Coo-eee! and fic: 'Who With Ill Stars Are Curst' - Steve&Bucky, post-Winter Soldier

Aug 15, 2016 13:34

Look at that, another post. And I'm...really annoyed! My header image is gone, and I can't seem to get it to show again no matter what I do. I had it uploaded to 'Scrapbook' on LJ, and it's been displaying fine for ages. Suddenly, it vanishes! I re-uploaded, put it up on another site...nothing! ARRGH.

Also, Scarecrow Horses is gone. Not sure what's up with *that*, either - I don't think we forgot to pay, so.... *flails about*

I am so frustrated. Anyway. A month ago, Cat went to New York for a tattoo con, and stayed over a few days to see things like Coney Island, MOMA, etc. He had a grand time, ate some amazing food, and brought back wee gifties. :) Here's one of mine, bought from a street vendor outside MOMA:



So cute.

And on that note - I have a new ficlet to post. I loved Civil War (Avengers movie), but found the timeline hard to swallow. Bucky has been gone for *two years*? Steve (and Sam) haven't seen him in *two years*? That just seemed...wrong. So, i had to fix that. :)

On AO3



If this be not love, it is madness, and then it is pardonable.
The Old Bachelor, act IV, scene X, by William Congreve

Calle del Transbordo, (Transshipment Street), El Chorillo corregimiento , Panama City, Panama

Three months after Hydra fell.

Sam was having a bad bout of 'traveller's stomach' (He called it Montezuma's Revenge, though Steve was pretty sure that was Mexico, not Panama. Sam just muttered something about super-soldier intestines and then threw up again), so Steve...went out alone. The sun was brilliant in a hazy-blue sky, the heat incredible, the air like a wet and gently-steaming blanket laid over all. Puddles shimmered like mirages in the street, and damp laundry hung limply from a sagging line, barely stirred by the slow breeze.

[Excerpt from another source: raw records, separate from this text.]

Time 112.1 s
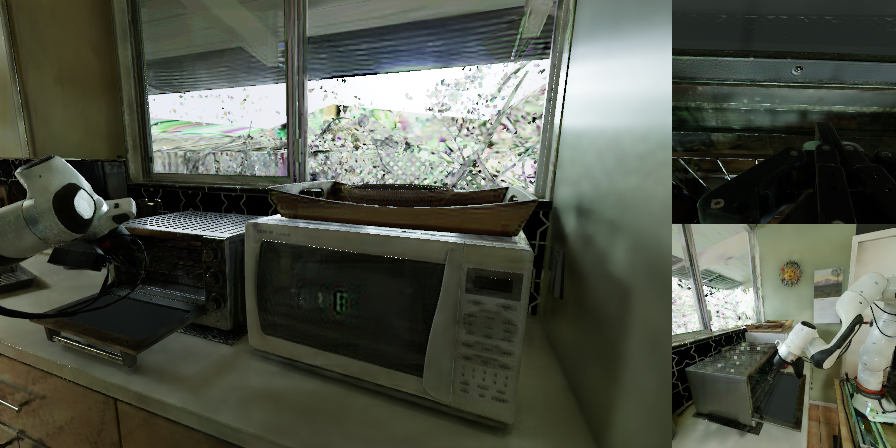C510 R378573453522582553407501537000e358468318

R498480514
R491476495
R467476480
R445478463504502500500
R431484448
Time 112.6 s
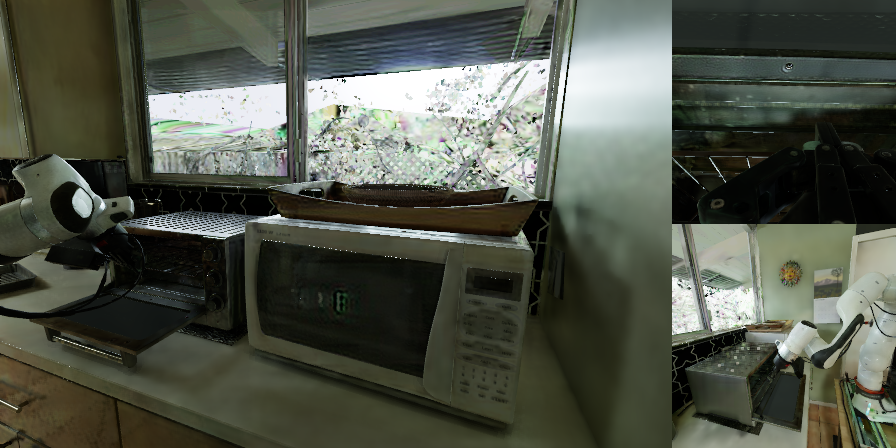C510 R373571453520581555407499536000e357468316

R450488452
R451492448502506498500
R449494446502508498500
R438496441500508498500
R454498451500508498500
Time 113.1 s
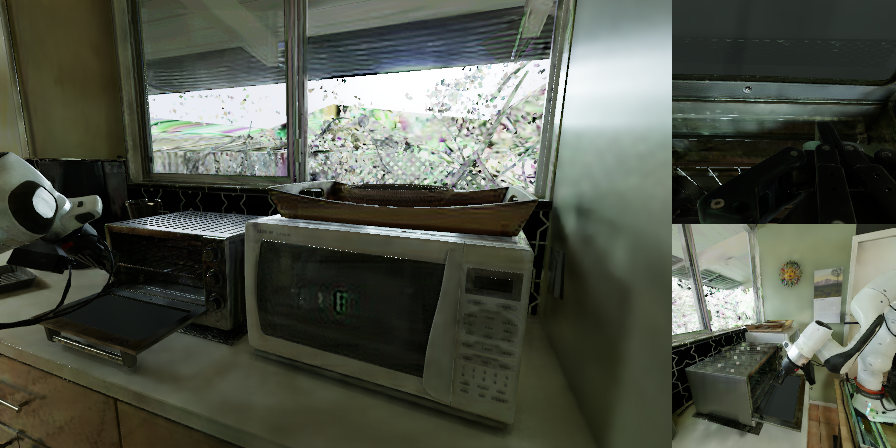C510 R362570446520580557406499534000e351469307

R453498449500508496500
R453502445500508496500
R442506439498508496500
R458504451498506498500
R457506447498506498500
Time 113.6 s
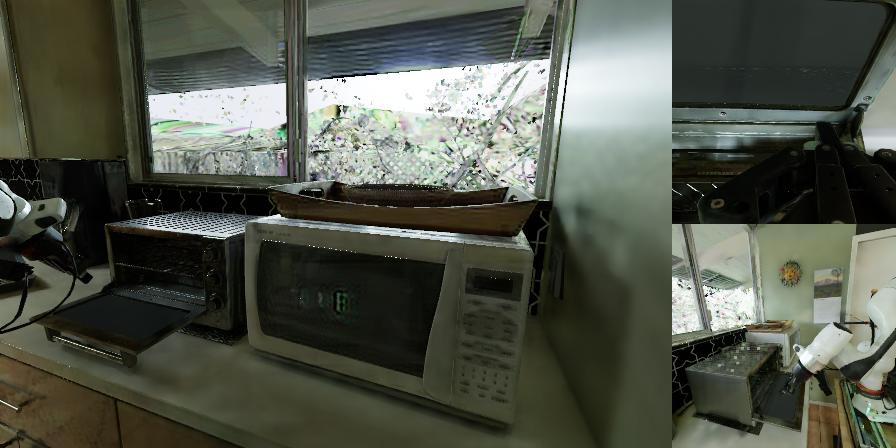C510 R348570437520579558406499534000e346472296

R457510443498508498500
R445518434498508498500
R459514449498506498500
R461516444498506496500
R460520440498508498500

Inside was worse: so close and still that Steve could smell his own sweat and, more faintly, the chemical burr of the deodorant he'd smeared on, and the soap he'd washed with. He could smell sewage and cooking smells and smoke, asphalt and damp plaster, rust, brine.

And blood. He could smell blood, just the slight, slaughterhouse tang of it, so ugly-familiar. The sunlight was almost tangible, coming through the dirty window of the one-room apartment, yellow as old newspaper. That was familiar, too, that sunset gold glow, and for a heartbeat, Steve hesitated, caught in a film-reel flicker of memory. Summer. Brooklyn. The Barnes family in the kitchen, moving in that complicated dance of people who lived in small spaces. Bucky turning from scrubbing his nails at the big, low sink, flashing a grin….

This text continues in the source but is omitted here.